Algo que se desenha cada vez mais frequente na atualidade, em se tratando de desentendimentos nada extraordinários entre duas ou mais pessoas, é a protelação do bom senso em virtude da lei: “Não discutirei isso com você. Aguarde a ligação de meu advogado”. Tal postura faz supor a debilidade das relações humanas.
Ora, qualquer jurista reclamaria, e com razão, que a lei subscreve o bom senso. Contudo, onde está a velha e boa “lei” consuetudinária, aquela das relações sedimentadas nos bons costumes, na maneira convencional do agir ponderado e/ou sensato ante circunstâncias que envolvem obrigações de um indivíduo para com o outro?
A situação comum hoje é aquela em que o juiz propõe em fórum essa diligência, no famoso “acordo” que é submetido à apreciação das partes antes mesmo de tramitar a jurisdição específica para o caso. Isso é no mínimo desestimulante, pois pressupõe o desuso da autonomia das partes afetadas, no quesito entendimento e interesse recíprocos, já que essas (ou mais comumente uma das partes) delegam o diálogo e o ajuste bilateral ao judiciário.
Numa análise filosófica, essa maneira de agir coloca-se como um problema, senão vejamos: (a) o indivíduo por natureza tem de reconhecer a si enquanto sujeito das relações interpessoais; todavia, (b) o indivíduo prefere abdicar desse reconhecimento e perceber a si enquanto objeto jurídico (um bem juridicamente protegido) – não que não o seja, ou que isso não corresponda a um direito seu, a propósito, é de todos. Contudo, o problema está em fazer disso a prerrogativa de sua existência no universo das relações humanas.

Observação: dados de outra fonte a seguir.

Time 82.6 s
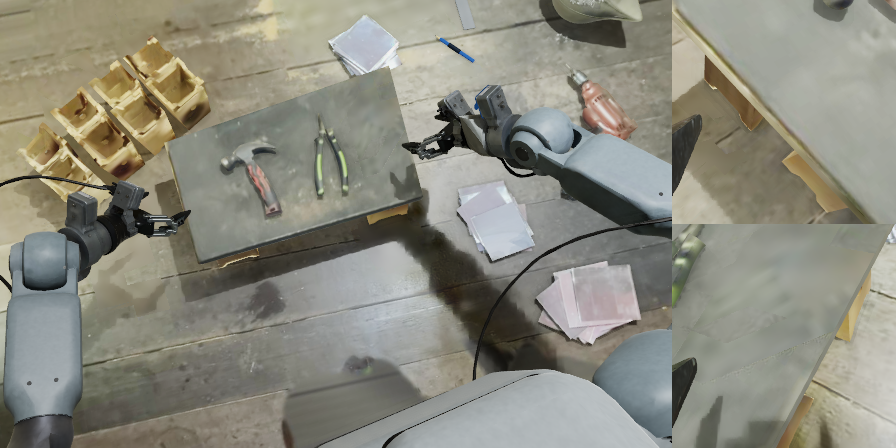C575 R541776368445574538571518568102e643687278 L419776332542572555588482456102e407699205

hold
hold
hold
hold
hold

Em outras palavras, o ato de transferir a maior parte de sua integridade relacional-social ao aparato instrumental jurídico, fazendo deste o seu imperativo categórico, acaba por formalizar sua conduta individual dentro dos limites desse aparato. Isso culmina na reformulação de sua condição no mundo: indivíduo carecedor de si, reduzido quase que por inteiro à esfera da litigiosidade.
Em minha opinião, se a maioria dos desentendimentos ordinários e/ou corriqueiros, seja nas ambiências do trabalho, da escola, do trânsito, da vida em condomínio, das relações amorosas, etc; continuar sendo transformada em questão de dependência judicial, haverá o desgaste do próprio judiciário, pois não há judiciário no mundo que de conta dessa demanda (ademais, não está implicada aqui a cumplicidade individual no retardo dos processos judiciais, que se acumulam aos montes?). Haverá, outrossim, o desgaste do próprio homem nos ambientes relacionais de vida comunitária – aliás, verdade seja dita, a própria expressão “comunidade” não passará de um semblante, uma devoção fingida.